Thrift is a remote invocation component of Google-like Protobuf, which Facebook developed open source. However, PROTOBUF only has serialization of data, and only binary protocols are supported, and there is no remote call section. Protobuf native Support Cpp,python,java, in addition to third-party implementation of Objectc,ruby and other languages.
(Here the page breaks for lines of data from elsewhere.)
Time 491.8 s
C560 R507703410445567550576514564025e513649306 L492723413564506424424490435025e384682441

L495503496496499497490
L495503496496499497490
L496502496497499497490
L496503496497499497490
And thrift is the realization of serialization, transmission, protocol definition, remote invocation and other functions, more cross-language capabilities. In some respects they can be substituted for each other, but in some respects they have their own scope of application.
Thrift installation and Thrift Python related modules ~
The code is as follows |
Copy Code |
Http://www.apache.org/dist//thrift/0.9.1/thrift-0.9.1.tar.gz Tar zxvf thrift-0.8.0.tar.gz CD thrift-0.8.0 ./configure-with-cpp=no Make sudo make install sudo pip install thrift |
Here are the thrift and hbase modules that can generate Python ~
Thrift-gen py/home/ubuntu/hbase-0.98.1/hbase-thrift/src/main/resources/org/apache/hadoop/hbase/thrift/ Hbase.thrift
The code is as follows |
Copy Code |
From Thrift.transport import Tsocket
From Thrift.protocol import Tbinaryprotocol
From HBase import HBase
Transport=tsocket.tsocket (' localhost ', 9090)
Protocol=tbinaryprotocol.tbinaryprotocol (transport)
Client=hbase.client (Protocol)
Transport.open ()
Client.gettablenames () |
The version of HBase 0.98 looks like there is no thrift related to the formation, I am here with the 0.94 version of the fix.